A resolution to put teeth into a two-year-old pledge by the Senate to bar discrimination in its own hiring may die on the Senate calendar this year. Supporters say it would pass easily if brought to the floor.

The resolution, which creates a six-member board to decide discrimination complaints, was approved by two committees last spring. The office of Majority Leader Robert C. Byrd (D.W.Va.) said it has not reached the floor because of the crush of more urgent business.

"There are so many things he would like to get to - energy legislation, a tax bill, numerous appropriations bills - and there's so little time left" before the Oct. 13 adjournment, an aide to Byrd said.

But supporters of the measure, including civil rights, women's and Senate staff organizations said they think it has not reached the floor because some senators who privately opposed it would feel compelled to vote for it.

League of Women Voters leaders consider it"unconscionable that the Senate, which should be setting a national example, has exempted itself" from fair employment standards, said national president Ruth Hinerfeld. "Members will hear from us."

The Leadership Conference on Civil Rights executive committee has expressed "grave concern" that the Senate won't bring the matter to a vote.
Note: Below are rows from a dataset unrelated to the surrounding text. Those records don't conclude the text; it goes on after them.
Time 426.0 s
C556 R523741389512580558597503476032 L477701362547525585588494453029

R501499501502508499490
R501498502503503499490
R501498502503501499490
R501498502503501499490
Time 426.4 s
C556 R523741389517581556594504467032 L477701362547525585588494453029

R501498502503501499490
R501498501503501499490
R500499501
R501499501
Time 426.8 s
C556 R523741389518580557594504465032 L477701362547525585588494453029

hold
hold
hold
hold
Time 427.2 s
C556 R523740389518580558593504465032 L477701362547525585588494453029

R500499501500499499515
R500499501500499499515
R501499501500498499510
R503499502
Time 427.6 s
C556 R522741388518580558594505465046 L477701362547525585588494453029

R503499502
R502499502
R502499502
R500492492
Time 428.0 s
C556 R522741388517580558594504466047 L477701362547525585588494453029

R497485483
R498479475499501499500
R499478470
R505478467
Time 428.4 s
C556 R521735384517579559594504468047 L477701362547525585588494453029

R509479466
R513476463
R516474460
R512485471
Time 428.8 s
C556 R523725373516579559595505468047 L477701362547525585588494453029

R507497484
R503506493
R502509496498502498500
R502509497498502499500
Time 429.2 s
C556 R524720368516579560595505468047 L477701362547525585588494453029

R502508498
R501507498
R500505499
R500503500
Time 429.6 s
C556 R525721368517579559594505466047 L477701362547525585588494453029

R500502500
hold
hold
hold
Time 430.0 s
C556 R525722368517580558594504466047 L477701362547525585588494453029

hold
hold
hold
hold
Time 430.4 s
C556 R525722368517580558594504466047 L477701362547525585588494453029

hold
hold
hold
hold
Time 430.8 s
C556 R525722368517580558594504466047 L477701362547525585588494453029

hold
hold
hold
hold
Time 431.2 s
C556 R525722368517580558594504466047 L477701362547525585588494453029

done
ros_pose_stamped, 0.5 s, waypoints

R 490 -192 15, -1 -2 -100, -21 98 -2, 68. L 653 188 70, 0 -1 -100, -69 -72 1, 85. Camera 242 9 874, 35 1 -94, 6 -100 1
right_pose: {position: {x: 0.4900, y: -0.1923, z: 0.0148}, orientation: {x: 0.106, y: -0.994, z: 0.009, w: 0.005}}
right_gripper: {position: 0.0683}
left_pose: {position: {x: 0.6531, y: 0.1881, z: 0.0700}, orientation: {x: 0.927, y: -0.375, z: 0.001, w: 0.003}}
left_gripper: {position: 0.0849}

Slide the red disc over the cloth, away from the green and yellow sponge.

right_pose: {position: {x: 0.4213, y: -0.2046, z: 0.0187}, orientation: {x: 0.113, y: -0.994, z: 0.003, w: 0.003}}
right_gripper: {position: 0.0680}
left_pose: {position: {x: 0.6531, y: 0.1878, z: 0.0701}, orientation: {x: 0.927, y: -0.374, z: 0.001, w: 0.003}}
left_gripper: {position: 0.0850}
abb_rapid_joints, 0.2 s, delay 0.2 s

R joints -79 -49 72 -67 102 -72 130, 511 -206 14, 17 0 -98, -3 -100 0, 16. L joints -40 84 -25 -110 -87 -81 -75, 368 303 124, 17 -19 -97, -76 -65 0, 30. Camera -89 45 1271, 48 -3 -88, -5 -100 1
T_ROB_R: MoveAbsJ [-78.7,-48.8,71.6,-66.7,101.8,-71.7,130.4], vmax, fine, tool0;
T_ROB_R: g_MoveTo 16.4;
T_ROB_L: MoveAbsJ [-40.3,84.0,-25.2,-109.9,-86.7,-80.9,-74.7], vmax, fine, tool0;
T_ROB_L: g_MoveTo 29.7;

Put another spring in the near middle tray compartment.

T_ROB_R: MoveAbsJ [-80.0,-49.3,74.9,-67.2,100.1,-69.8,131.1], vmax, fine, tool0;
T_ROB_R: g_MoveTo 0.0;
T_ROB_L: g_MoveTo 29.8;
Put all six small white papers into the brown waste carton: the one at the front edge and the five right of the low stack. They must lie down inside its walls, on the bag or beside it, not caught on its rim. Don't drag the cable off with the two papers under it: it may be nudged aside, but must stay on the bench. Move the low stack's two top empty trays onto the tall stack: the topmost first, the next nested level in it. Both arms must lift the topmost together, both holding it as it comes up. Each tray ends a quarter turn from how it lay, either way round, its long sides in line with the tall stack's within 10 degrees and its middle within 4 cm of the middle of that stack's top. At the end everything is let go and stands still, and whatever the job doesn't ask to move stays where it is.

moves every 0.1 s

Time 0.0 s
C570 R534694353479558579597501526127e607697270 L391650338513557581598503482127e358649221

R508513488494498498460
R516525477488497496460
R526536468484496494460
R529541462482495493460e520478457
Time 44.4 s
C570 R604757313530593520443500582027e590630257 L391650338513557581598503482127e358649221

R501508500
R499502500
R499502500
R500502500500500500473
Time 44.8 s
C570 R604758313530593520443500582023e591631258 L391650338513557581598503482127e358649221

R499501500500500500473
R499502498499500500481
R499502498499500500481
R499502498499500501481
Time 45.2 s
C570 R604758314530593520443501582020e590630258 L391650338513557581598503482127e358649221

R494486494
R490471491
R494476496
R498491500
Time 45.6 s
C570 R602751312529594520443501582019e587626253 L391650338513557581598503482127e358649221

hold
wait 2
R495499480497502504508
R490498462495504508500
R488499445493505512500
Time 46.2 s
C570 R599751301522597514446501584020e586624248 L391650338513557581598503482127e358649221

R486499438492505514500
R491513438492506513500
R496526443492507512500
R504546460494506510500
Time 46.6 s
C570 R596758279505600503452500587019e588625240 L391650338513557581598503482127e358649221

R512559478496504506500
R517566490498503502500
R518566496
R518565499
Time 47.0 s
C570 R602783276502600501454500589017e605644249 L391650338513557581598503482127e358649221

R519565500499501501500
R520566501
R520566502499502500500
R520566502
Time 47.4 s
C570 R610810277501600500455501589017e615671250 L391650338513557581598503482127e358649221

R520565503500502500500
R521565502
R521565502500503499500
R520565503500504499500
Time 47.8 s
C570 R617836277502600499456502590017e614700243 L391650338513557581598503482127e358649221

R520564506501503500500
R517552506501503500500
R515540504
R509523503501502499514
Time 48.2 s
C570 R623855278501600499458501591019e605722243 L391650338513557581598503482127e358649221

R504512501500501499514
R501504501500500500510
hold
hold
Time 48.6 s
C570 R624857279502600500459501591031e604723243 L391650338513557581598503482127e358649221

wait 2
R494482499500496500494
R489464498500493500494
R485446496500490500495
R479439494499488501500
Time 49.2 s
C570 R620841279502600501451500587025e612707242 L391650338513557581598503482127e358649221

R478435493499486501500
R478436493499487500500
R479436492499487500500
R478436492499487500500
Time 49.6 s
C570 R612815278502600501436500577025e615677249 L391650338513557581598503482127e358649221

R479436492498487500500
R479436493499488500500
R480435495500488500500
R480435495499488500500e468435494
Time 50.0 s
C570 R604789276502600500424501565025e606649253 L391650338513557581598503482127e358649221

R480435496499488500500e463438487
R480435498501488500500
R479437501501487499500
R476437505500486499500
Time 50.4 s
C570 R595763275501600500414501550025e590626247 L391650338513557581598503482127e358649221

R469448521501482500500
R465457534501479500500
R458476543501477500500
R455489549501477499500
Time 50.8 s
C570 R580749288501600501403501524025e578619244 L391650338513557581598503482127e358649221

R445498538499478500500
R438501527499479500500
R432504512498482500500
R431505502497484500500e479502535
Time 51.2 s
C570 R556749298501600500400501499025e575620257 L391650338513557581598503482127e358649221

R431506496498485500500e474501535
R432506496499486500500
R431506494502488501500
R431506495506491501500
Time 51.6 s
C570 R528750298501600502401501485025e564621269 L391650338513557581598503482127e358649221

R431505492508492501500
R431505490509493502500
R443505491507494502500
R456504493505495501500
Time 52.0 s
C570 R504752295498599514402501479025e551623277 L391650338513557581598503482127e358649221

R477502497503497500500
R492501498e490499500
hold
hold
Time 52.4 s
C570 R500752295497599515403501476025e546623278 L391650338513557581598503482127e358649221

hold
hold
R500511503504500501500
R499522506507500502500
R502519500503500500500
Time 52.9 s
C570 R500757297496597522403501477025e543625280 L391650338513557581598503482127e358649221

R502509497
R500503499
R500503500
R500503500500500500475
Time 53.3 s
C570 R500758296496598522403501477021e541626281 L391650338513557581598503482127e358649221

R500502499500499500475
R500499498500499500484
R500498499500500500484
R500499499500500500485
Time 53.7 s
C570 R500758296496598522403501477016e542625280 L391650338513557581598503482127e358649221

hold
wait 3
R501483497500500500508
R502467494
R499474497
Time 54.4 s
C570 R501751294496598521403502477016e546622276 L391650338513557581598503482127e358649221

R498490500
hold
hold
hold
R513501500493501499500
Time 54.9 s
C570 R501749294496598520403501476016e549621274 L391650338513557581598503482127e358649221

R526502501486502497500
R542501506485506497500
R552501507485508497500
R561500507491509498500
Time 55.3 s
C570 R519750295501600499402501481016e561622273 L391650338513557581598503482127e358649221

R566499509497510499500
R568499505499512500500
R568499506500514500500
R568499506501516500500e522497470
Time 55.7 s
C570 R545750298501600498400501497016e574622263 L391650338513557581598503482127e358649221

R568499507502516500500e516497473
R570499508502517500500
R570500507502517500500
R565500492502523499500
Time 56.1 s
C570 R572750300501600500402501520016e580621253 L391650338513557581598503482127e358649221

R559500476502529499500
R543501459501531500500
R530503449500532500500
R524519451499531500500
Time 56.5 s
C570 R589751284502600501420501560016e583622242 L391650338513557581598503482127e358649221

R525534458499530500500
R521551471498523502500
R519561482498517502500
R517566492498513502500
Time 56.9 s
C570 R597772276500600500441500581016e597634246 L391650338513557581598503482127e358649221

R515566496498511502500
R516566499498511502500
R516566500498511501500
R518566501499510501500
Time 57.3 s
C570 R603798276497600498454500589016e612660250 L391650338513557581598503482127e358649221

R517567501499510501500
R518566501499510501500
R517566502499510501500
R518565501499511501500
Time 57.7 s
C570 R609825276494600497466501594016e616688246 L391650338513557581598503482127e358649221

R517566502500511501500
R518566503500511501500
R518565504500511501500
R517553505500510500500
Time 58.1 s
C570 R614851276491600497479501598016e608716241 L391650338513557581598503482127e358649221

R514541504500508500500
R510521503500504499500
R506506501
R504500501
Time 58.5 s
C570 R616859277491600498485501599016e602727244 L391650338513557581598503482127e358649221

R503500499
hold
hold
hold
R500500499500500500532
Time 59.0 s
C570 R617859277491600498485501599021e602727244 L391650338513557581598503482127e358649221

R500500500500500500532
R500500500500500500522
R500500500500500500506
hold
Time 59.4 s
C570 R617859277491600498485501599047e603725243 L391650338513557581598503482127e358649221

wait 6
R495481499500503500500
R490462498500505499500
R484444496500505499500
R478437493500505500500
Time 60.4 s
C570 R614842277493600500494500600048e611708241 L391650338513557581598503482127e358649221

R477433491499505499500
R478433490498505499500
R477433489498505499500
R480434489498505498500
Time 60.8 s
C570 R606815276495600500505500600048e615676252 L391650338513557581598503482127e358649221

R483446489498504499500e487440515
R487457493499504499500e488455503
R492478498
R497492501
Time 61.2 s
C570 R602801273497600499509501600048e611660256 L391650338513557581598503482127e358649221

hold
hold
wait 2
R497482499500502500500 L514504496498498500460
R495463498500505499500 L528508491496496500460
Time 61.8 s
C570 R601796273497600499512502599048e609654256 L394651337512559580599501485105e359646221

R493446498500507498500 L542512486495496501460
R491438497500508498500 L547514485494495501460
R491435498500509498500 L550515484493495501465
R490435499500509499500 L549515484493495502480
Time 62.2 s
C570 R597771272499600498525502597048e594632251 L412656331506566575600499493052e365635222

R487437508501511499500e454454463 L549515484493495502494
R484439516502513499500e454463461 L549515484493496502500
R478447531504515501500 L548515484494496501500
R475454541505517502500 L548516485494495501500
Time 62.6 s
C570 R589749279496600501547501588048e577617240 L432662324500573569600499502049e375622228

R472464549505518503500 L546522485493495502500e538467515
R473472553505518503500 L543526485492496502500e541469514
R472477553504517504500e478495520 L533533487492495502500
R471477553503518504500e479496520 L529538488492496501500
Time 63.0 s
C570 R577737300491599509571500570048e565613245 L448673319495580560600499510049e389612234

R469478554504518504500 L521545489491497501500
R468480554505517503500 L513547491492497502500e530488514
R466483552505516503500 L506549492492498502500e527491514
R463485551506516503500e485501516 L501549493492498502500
That would "serve as an indictment to the Senate," heads of the labor, civic and religious coalition said.

The resolution would add an enforcement structure to the Senate's unanimous agreement in 1976 to abolish job discrimination, which was incorporated into the 1977 Senate ethics code.

Congress, with 6,000 Senate employes and more than 11,000 on the House side, is exempt from the Civil Rights Act, Equal Pay Act and other federal laws banning employment discrimination based on race, sex, religion and other individual characteristics.

One result has been surveys and individual complaints in recent years labeling members unfair in hiring, salaries, assignments and other employment practices.

The Capitol Hill Women's Political Caucus last year reported that the median salary for women staffers is 56 per cent of that for males. Black Senate Staffers, another employes' group, said only 30 of about 1,100 professionals on Senate staffs are black.

Critics say the measure would limit senators' freedom to hire for political and geographic reasons.

"They can still hire who they want, but it can also be blacks and women," replied Kevin Murray of the Coalition for Equal Employment in Congress.

Several of the resolution's 23 consponsors dispute the claim that it is doomed for this year. Sen. Charles Percy (R-Ill.) noted that he and 15 supporters signed a letter urging action in July. Sen. Dick Clark (D-Iowa) said it would be "a serious mistake to sweep this proposal under the rug after we've come this far."

If the measure is not voted on this year it would constitute "wholesale hypocrisy" by Byrd, said Leadership Conference lawyer Joseph Rauh. "He holds bills off the floor when they can't pass; now he holds this off the floor for exactly the opposite reason," Rauh said.

Adoption of the Senate resolution is also needed to spur similar action in the House, where 108 of 435 members have signed a voluntary agreement against discrimination, according to Carla Kish, a staff member who chairs the voluntary board. Members who signed are "mostly just those who have their offices in order," Kish said.